RICHARD V. FRANCAVIGLIA, a historical geographer, has had a life-long interest in maps. His first job after graduating from high school was at Rand McNally & Co. (San Francisco, 1961), and he has studied and created maps throughout his varied forty-five-year career. He retired as Director of the Center for Greater Southwestern Studies and the History of Cartography at University of Texas at Arlington in 2008, but remains an active researcher and lecturer.
RONALD E. GRIM retired in May 2018 as Curator of Maps for the Norman B. Leventhal Map and Education Center at the Boston Public Library, a position he assumed in 2005 after working thirty-three years for the federal government with the cartographic collections at the National Archives and the Library of Congress.
RICK GRUNDER chaired the BYU Library Bibliographic Department until starting his antiquarian business in 1981, specializing in early Mormon books, manuscripts, and artifacts (Lafayette, New York). He is the author of Mormon Parallels: A Bibliographic Source (2008, 2014; Bear Hollow Books, 2018, five vols.) and recipient with Will Bagley of the Merrill Mattes Award for Excellence in Writing for their article “‘I Could Hardly Hold the Pen’: Phebe Ann Wooley Davis’s Hard Road to Utah and Back, 1864–1865,” Overland Journal 27, no. 3 (Fall 2009).

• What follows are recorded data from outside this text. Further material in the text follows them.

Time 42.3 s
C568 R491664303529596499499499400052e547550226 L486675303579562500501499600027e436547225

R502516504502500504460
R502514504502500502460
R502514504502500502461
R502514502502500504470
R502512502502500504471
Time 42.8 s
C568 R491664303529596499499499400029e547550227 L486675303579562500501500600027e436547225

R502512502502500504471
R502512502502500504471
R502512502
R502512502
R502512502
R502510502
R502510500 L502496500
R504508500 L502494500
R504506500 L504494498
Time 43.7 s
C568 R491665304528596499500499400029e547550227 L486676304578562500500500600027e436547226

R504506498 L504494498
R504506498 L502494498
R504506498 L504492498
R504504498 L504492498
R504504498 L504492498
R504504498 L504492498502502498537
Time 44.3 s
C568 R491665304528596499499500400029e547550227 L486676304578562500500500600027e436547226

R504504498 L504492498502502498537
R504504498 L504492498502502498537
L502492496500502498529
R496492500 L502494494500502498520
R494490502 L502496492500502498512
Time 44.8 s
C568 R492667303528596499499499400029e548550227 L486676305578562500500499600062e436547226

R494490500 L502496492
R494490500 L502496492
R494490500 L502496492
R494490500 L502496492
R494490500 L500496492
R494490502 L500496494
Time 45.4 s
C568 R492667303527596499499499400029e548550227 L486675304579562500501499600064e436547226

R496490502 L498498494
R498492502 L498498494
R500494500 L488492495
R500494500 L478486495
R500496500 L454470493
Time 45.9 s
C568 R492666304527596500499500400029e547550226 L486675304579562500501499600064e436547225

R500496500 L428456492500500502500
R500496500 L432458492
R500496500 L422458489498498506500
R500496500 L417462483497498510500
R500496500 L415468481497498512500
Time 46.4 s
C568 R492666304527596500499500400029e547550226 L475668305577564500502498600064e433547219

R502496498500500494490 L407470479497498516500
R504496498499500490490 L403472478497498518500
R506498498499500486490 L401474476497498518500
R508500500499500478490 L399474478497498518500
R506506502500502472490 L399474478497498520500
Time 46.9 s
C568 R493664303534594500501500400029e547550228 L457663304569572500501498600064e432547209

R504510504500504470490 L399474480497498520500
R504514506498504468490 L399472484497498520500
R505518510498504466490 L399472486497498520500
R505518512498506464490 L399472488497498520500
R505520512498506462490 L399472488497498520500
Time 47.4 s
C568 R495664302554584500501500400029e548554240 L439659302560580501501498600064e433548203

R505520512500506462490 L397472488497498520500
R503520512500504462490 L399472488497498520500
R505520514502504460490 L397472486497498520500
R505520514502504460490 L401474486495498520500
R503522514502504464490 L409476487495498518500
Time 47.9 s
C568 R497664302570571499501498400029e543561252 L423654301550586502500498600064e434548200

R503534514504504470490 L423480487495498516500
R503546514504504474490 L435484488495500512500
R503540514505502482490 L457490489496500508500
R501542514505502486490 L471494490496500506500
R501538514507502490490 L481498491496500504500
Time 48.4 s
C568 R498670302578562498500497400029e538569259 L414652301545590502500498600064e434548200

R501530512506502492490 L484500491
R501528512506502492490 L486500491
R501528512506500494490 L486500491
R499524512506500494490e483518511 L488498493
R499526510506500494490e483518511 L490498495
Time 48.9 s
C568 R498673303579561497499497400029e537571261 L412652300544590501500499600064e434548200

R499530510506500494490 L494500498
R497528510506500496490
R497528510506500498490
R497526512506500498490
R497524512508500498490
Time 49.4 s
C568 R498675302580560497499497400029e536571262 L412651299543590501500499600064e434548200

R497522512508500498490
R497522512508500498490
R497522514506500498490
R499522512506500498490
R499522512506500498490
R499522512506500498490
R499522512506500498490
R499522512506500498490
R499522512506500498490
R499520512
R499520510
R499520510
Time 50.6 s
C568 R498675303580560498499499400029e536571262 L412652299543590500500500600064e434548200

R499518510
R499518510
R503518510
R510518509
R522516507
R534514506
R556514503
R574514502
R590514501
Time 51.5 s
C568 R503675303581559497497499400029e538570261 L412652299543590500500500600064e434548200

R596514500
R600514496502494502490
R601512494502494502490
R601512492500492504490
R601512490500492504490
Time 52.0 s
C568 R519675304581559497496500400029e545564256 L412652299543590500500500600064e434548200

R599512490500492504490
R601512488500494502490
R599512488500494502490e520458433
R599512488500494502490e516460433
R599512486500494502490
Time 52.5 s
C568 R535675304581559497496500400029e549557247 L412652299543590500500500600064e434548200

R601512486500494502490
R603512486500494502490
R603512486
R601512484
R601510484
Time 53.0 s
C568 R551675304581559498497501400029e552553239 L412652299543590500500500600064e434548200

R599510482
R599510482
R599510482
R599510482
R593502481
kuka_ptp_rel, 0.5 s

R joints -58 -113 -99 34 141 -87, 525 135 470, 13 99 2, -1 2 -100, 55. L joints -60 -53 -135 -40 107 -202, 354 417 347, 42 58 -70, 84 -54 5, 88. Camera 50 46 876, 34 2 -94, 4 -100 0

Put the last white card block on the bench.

JOHN NILSSON earned a BA in history from Brigham Young University, an MA in history from the University of Utah, and did additional graduate work at the University of Washington. A native of Los Angeles, he currently serves as the Assistant Dean of the Academic Advising Center at the University of Utah.
STEVEN L. OLSEN is Senior Curator for Historic Sites at the LDS Church History Department and is a member of the Board of State History. His PhD dissertation from the University of Chicago was a cultural analysis of the origins of Latter-day Saint settlement. He lives in Heber City, Utah, with his wife, occasional children, and assorted pets.
RICHARD L. SAUNDERS is an academic librarian and former Dean of Library Services at Southern Utah University. A graduate of Utah State University, he holds graduate degrees in history from USU and the University of Memphis. He is presently at work on a biography of Utah native and historian of western America Dale L. Morgan and a study of postwar social and economic change in rural America, focusing on several counties in West Tennessee.